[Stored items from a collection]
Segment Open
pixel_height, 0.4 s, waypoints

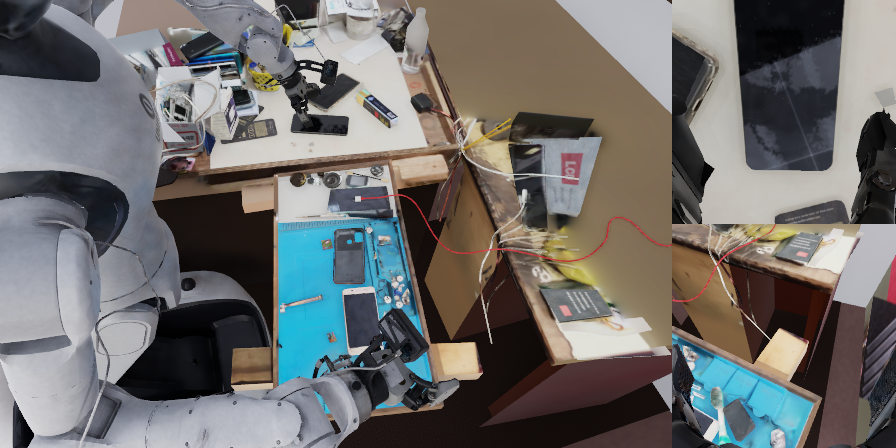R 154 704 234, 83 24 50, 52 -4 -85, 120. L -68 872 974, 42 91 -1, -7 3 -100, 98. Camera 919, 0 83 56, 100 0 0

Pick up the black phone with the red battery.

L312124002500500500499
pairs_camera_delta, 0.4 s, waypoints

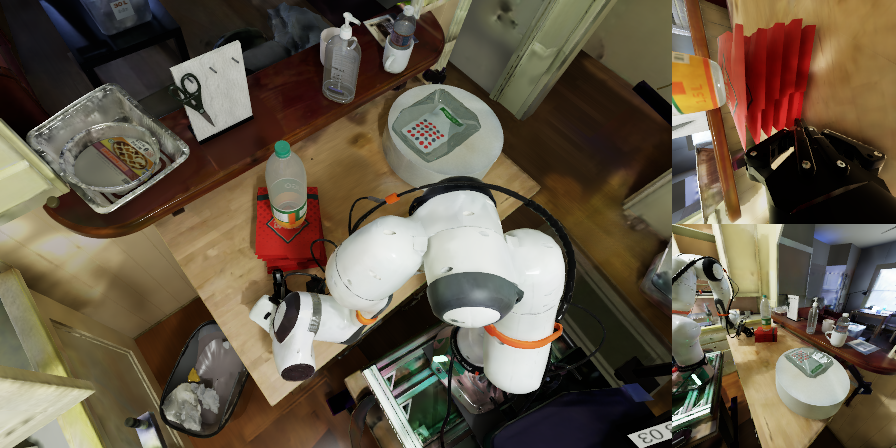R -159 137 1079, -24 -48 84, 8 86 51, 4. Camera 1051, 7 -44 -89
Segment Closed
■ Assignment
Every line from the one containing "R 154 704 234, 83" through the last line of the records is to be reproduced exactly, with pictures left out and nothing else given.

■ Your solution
R 154 704 234, 83 24 50, 52 -4 -85, 120. L -68 872 974, 42 91 -1, -7 3 -100, 98. Camera 919, 0 83 56, 100 0 0

Pick up the black phone with the red battery.

L312124002500500500499
pairs_camera_delta, 0.4 s, waypoints

R -159 137 1079, -24 -48 84, 8 86 51, 4. Camera 1051, 7 -44 -89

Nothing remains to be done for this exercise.